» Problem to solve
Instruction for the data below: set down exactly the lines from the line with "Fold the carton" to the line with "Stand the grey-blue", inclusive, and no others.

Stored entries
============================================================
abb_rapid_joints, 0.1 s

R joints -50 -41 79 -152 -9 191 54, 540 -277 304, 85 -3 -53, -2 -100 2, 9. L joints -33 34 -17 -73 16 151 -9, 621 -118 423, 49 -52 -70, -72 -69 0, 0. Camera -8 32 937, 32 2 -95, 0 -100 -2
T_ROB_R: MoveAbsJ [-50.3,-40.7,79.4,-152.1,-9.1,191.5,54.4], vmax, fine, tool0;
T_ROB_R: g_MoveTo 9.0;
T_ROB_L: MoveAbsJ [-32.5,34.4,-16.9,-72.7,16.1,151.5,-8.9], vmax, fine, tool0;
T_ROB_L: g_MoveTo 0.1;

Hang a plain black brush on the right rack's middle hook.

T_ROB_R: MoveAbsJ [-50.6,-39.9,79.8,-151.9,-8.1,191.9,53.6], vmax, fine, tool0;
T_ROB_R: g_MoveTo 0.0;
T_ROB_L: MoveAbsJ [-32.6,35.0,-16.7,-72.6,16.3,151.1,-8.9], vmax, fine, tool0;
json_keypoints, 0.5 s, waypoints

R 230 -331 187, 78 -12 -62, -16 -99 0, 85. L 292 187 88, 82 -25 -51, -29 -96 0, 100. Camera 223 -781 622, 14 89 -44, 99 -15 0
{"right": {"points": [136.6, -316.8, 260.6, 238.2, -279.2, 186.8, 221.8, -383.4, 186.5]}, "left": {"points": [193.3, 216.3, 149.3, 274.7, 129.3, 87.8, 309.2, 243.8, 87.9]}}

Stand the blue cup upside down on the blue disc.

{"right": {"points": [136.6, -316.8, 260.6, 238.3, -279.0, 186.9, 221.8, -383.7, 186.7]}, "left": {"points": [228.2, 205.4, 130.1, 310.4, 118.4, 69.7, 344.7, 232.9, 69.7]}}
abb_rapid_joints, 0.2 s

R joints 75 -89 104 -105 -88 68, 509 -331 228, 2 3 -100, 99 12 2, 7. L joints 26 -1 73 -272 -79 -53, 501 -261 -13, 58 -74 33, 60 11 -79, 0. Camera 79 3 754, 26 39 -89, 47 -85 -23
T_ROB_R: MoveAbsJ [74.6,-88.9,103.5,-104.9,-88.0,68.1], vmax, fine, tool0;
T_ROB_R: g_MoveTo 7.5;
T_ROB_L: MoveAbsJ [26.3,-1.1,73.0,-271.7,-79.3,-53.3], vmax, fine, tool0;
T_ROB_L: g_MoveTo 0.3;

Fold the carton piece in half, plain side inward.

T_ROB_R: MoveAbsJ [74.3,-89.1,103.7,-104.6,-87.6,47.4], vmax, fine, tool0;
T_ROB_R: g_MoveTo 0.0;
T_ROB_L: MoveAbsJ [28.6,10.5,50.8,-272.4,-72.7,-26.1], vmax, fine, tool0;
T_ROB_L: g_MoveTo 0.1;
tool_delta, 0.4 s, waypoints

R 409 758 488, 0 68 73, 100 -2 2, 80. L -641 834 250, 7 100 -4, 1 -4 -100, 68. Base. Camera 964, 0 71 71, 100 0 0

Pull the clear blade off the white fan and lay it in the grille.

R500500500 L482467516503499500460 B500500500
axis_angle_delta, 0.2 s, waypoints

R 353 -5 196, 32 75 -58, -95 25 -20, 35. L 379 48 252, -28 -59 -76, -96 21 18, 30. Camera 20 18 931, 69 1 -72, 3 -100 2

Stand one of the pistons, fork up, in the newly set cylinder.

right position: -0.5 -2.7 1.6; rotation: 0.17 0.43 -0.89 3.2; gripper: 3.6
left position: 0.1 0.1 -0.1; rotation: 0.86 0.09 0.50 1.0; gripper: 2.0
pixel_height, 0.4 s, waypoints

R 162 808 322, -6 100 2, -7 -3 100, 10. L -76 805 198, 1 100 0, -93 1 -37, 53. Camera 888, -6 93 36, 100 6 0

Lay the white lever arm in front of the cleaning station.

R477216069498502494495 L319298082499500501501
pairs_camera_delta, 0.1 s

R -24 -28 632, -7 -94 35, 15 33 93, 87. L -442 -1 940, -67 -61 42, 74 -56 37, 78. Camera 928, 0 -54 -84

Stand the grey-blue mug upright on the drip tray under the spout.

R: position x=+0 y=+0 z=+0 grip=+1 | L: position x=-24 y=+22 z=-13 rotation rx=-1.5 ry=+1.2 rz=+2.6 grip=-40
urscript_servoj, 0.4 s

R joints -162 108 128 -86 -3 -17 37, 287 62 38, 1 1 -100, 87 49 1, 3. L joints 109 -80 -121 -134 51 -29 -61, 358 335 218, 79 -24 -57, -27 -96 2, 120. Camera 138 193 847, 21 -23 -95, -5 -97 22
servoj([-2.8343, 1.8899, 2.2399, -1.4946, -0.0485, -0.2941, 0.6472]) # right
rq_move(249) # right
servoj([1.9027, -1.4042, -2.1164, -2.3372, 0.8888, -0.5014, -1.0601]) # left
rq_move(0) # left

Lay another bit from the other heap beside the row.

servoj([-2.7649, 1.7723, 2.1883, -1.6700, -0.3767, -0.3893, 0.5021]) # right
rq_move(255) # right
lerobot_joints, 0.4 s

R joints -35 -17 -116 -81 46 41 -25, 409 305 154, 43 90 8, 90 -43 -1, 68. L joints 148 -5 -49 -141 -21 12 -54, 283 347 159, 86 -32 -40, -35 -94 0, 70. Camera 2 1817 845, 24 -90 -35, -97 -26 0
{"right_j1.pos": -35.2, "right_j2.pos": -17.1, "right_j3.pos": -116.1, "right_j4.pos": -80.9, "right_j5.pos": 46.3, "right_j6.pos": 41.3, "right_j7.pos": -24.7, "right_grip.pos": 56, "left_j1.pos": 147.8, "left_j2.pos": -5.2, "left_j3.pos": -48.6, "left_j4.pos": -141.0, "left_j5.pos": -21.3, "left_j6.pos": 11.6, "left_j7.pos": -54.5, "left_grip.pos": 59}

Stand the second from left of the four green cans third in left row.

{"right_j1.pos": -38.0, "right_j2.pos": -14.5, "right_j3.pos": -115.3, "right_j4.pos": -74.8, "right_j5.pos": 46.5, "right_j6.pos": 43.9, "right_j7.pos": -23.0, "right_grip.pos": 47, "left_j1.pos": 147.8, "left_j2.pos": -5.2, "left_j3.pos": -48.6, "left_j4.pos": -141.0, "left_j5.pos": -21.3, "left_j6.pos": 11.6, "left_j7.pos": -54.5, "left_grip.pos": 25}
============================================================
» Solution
Fold the carton piece in half, plain side inward.

T_ROB_R: MoveAbsJ [74.3,-89.1,103.7,-104.6,-87.6,47.4], vmax, fine, tool0;
T_ROB_R: g_MoveTo 0.0;
T_ROB_L: MoveAbsJ [28.6,10.5,50.8,-272.4,-72.7,-26.1], vmax, fine, tool0;
T_ROB_L: g_MoveTo 0.1;
tool_delta, 0.4 s, waypoints

R 409 758 488, 0 68 73, 100 -2 2, 80. L -641 834 250, 7 100 -4, 1 -4 -100, 68. Base. Camera 964, 0 71 71, 100 0 0

Pull the clear blade off the white fan and lay it in the grille.

R500500500 L482467516503499500460 B500500500
axis_angle_delta, 0.2 s, waypoints

R 353 -5 196, 32 75 -58, -95 25 -20, 35. L 379 48 252, -28 -59 -76, -96 21 18, 30. Camera 20 18 931, 69 1 -72, 3 -100 2

Stand one of the pistons, fork up, in the newly set cylinder.

right position: -0.5 -2.7 1.6; rotation: 0.17 0.43 -0.89 3.2; gripper: 3.6
left position: 0.1 0.1 -0.1; rotation: 0.86 0.09 0.50 1.0; gripper: 2.0
pixel_height, 0.4 s, waypoints

R 162 808 322, -6 100 2, -7 -3 100, 10. L -76 805 198, 1 100 0, -93 1 -37, 53. Camera 888, -6 93 36, 100 6 0

Lay the white lever arm in front of the cleaning station.

R477216069498502494495 L319298082499500501501
pairs_camera_delta, 0.1 s

R -24 -28 632, -7 -94 35, 15 33 93, 87. L -442 -1 940, -67 -61 42, 74 -56 37, 78. Camera 928, 0 -54 -84

Stand the grey-blue mug upright on the drip tray under the spout.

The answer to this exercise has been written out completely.